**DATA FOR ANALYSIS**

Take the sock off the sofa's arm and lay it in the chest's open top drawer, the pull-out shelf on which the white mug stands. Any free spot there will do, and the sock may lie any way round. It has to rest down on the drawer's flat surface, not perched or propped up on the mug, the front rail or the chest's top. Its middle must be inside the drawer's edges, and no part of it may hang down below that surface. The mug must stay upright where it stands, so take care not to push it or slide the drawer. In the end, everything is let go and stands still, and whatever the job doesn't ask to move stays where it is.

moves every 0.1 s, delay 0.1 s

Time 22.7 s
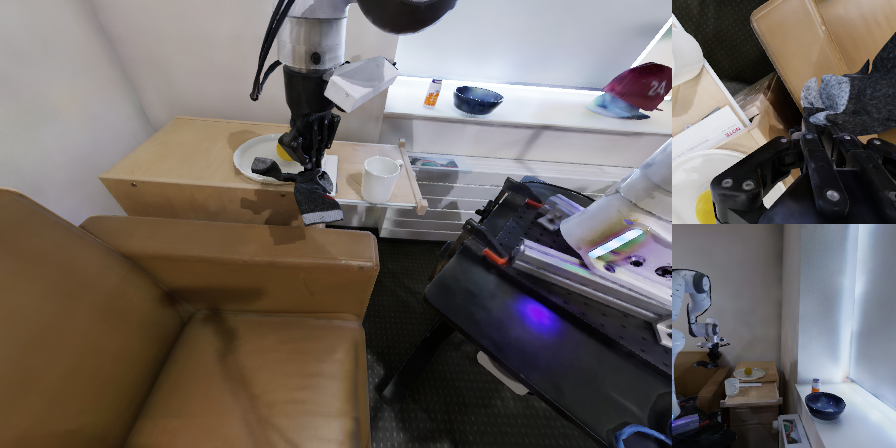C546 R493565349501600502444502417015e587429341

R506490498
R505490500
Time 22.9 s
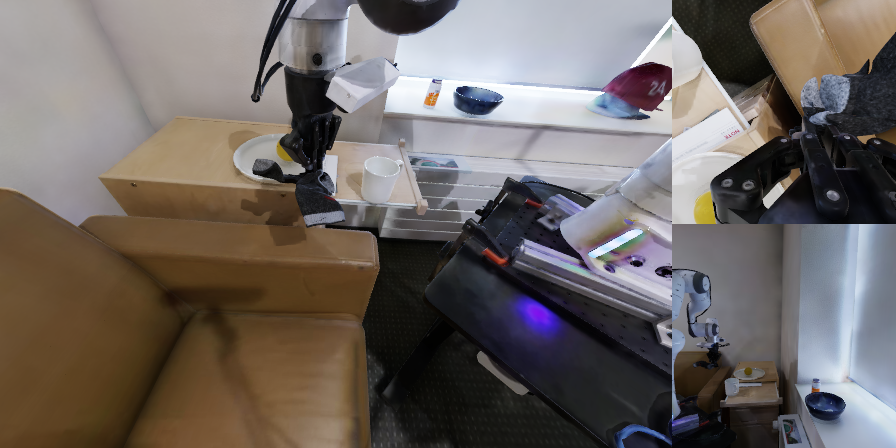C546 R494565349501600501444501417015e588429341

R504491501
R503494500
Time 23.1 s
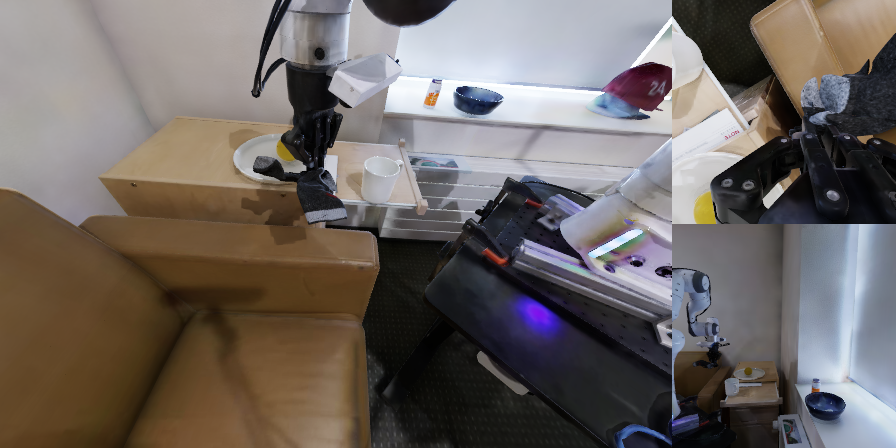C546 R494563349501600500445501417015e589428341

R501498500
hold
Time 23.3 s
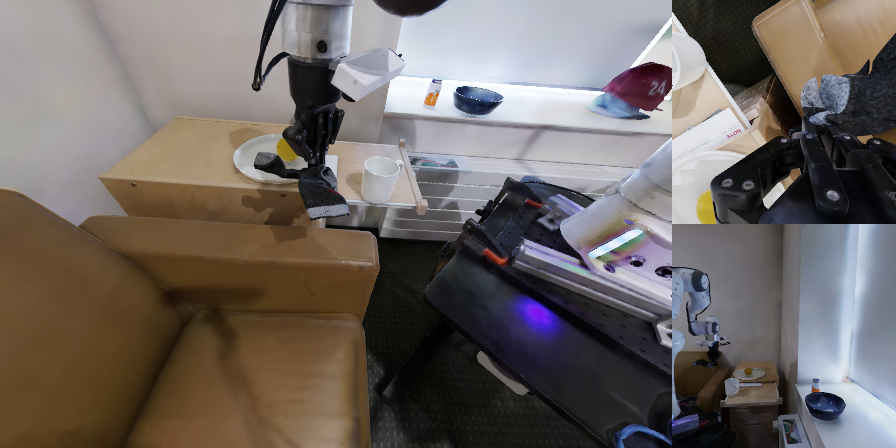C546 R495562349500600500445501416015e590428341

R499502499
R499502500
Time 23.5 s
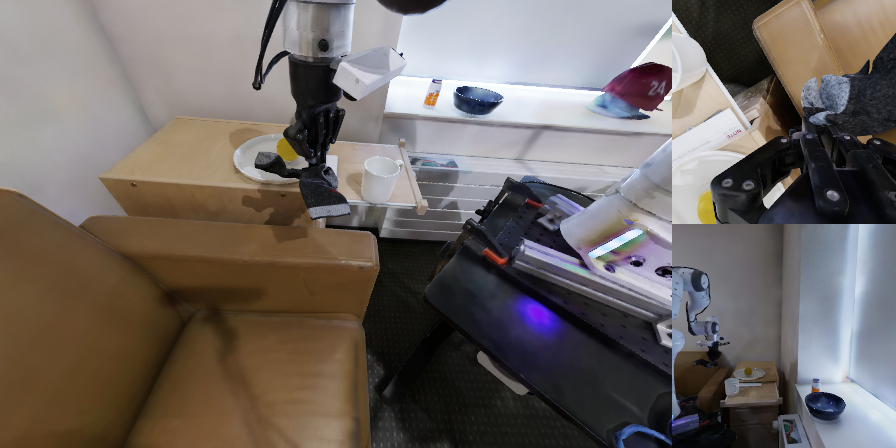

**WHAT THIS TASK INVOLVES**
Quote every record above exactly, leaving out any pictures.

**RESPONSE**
Take the sock off the sofa's arm and lay it in the chest's open top drawer, the pull-out shelf on which the white mug stands. Any free spot there will do, and the sock may lie any way round. It has to rest down on the drawer's flat surface, not perched or propped up on the mug, the front rail or the chest's top. Its middle must be inside the drawer's edges, and no part of it may hang down below that surface. The mug must stay upright where it stands, so take care not to push it or slide the drawer. In the end, everything is let go and stands still, and whatever the job doesn't ask to move stays where it is.

moves every 0.1 s, delay 0.1 s

Time 22.7 s
C546 R493565349501600502444502417015e587429341

R506490498
R505490500
Time 22.9 s
C546 R494565349501600501444501417015e588429341

R504491501
R503494500
Time 23.1 s
C546 R494563349501600500445501417015e589428341

R501498500
hold
Time 23.3 s
C546 R495562349500600500445501416015e590428341

R499502499
R499502500
Time 23.5 s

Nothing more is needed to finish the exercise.